Presiding: S. Collins
Wednesday, August 7. 1:00 PM to 4:45 PM. Gila Meeting Room, TCC.


Extraordinarily high fitness among early generation Louisiana Iris hybrids in a reciprocal transplant experiment.

Johnston, Jill*,1, Wesselingh, Renate2, Vogel, Jacob2, Donovan, Lisa1, Arnold, Michael1, 1 University of Georgia, Athens, GA2 Université catholique de Louvain, Louvain-la-Neuve, Belgium

ABSTRACT- It is commonly presumed that ecological distributions of hybrid zones are restricted to habitat intermediate to the parent species. Relative hybrid fitness represents the potential for new hybrid gene combinations to become integrated into the gene pool.
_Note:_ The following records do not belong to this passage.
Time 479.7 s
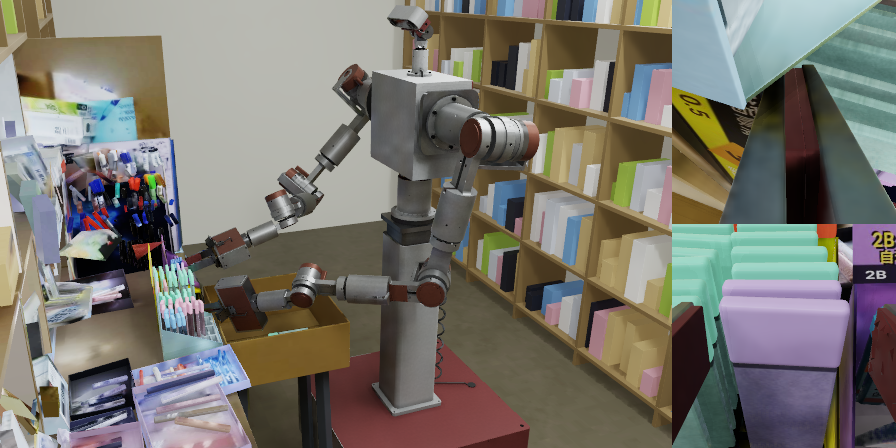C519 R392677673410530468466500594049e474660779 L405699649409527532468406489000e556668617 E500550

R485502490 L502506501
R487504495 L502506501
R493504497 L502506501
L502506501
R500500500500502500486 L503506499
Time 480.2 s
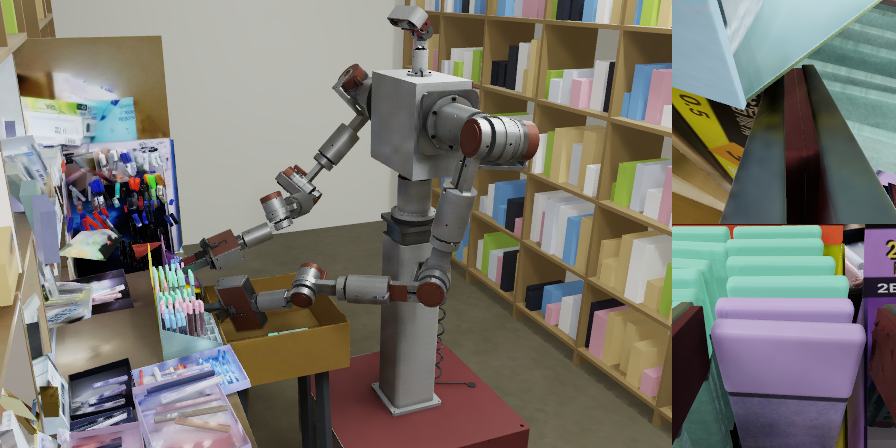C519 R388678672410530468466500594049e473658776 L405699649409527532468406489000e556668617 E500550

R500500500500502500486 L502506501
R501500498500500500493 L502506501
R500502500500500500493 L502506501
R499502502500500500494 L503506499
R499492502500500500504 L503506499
Empirical studies of ecological niche breadth frequently confirm that hybrids have high relative fitness only in intermediate habitat. However, using experimental hybrids between Iris brevicaulis and I. fulva, we found that early generation hybrids can have high fitness throughout the range of both parent species and natural hybrid genotypes. We have collected three years of data on fitness components in a reciprocal transplant experiment, including seed germination, seedling survival, transplanted rhizome survival, and vegetative and sexual reproduction. Overall, seed and seedling fitness varied more due to habitat conditions than their species or hybrid identity. Among rhizome transplants, hybrid fitness was high in all habitats, indicating that hybrid success is not limited to intermediate habitat. Hybrid performance was highly variable, suggesting that few exceptional genotypes may have been responsible for much of the apparent hybrid success. In I. fulva habitat, hybrids were most fit, both in terms of survival and flowering. Thus, our data indicate that under natural conditions, early generation hybrids have the largest niche breadth in the Louisiana Iris species complex.